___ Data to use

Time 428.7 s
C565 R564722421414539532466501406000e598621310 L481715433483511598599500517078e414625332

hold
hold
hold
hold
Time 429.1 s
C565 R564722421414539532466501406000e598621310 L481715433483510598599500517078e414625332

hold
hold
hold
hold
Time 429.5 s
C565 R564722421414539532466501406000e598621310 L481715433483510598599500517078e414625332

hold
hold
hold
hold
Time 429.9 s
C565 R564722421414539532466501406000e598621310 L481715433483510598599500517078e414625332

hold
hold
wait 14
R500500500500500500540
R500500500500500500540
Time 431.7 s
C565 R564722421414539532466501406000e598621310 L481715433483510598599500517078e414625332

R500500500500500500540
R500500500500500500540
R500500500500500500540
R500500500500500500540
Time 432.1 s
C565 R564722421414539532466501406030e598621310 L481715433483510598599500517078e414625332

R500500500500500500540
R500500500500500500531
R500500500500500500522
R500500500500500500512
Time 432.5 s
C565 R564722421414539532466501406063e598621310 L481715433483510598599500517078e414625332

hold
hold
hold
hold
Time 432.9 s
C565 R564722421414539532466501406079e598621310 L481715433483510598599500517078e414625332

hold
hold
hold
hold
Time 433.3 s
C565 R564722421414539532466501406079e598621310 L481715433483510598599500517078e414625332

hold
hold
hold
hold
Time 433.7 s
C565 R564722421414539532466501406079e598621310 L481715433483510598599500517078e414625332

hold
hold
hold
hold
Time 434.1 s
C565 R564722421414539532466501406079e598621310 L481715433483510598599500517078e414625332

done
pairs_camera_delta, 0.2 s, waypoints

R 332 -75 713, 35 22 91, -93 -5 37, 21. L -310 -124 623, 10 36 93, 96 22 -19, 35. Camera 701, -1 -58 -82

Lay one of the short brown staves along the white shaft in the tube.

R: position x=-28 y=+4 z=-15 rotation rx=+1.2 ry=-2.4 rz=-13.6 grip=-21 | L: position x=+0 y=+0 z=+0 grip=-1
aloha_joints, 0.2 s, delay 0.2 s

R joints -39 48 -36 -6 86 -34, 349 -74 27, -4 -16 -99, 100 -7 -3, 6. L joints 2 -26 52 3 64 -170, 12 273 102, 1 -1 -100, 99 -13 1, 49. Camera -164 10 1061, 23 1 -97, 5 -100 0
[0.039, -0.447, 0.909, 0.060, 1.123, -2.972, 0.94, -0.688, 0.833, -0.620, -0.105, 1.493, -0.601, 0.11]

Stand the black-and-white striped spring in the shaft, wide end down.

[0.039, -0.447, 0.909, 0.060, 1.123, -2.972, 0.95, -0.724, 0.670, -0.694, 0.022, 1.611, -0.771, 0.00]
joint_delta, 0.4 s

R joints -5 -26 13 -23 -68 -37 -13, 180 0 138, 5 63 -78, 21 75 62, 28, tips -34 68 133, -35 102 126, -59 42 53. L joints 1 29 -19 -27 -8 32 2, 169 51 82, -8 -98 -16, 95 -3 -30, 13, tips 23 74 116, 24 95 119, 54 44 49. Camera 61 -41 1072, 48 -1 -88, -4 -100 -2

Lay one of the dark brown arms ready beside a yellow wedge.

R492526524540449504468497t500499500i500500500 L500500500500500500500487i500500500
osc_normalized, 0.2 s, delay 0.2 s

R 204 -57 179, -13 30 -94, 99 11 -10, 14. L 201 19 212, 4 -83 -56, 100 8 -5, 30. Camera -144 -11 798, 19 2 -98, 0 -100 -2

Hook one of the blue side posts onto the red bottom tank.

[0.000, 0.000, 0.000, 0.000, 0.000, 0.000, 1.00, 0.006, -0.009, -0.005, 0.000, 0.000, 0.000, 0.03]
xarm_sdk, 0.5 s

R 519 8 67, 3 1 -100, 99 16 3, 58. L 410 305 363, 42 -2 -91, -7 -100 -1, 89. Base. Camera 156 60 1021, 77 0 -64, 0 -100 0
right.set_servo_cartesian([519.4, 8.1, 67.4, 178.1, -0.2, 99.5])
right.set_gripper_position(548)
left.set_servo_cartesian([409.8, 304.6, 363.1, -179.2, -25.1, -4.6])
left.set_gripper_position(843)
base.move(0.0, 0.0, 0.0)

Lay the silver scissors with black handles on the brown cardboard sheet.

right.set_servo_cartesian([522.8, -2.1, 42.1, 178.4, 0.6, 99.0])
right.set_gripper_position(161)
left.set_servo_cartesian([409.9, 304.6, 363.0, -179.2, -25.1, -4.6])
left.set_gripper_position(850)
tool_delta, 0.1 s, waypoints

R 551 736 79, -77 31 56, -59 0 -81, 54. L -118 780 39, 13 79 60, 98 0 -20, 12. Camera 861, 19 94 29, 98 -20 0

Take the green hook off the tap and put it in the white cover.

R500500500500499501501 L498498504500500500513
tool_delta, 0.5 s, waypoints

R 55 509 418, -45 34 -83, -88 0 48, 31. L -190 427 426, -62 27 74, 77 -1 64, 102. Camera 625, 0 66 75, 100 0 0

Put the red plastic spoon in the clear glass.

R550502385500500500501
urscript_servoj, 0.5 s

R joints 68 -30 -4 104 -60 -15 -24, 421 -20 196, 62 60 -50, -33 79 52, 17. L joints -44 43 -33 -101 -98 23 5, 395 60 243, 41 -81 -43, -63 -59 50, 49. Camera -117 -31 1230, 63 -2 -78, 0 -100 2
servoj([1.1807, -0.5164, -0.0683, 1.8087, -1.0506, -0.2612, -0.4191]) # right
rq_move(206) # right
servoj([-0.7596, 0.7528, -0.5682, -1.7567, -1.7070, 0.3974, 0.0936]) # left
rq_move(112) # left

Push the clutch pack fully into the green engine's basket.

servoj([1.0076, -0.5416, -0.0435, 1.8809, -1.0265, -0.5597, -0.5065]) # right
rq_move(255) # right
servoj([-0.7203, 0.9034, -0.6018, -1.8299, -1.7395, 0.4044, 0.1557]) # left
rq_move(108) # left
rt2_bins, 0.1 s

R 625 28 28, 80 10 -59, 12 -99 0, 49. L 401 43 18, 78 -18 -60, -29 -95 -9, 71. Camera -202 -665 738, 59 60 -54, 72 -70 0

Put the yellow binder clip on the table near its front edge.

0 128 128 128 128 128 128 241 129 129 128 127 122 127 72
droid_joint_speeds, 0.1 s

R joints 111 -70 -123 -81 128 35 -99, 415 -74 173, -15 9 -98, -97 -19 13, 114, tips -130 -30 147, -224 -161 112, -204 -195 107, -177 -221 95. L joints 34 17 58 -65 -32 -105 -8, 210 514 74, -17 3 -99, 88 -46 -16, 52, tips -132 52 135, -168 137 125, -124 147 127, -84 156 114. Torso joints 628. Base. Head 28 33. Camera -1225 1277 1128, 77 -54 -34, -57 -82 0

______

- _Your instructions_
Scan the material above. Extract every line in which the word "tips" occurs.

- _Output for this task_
R joints -5 -26 13 -23 -68 -37 -13, 180 0 138, 5 63 -78, 21 75 62, 28, tips -34 68 133, -35 102 126, -59 42 53. L joints 1 29 -19 -27 -8 32 2, 169 51 82, -8 -98 -16, 95 -3 -30, 13, tips 23 74 116, 24 95 119, 54 44 49. Camera 61 -41 1072, 48 -1 -88, -4 -100 -2
R joints 111 -70 -123 -81 128 35 -99, 415 -74 173, -15 9 -98, -97 -19 13, 114, tips -130 -30 147, -224 -161 112, -204 -195 107, -177 -221 95. L joints 34 17 58 -65 -32 -105 -8, 210 514 74, -17 3 -99, 88 -46 -16, 52, tips -132 52 135, -168 137 125, -124 147 127, -84 156 114. Torso joints 628. Base. Head 28 33. Camera -1225 1277 1128, 77 -54 -34, -57 -82 0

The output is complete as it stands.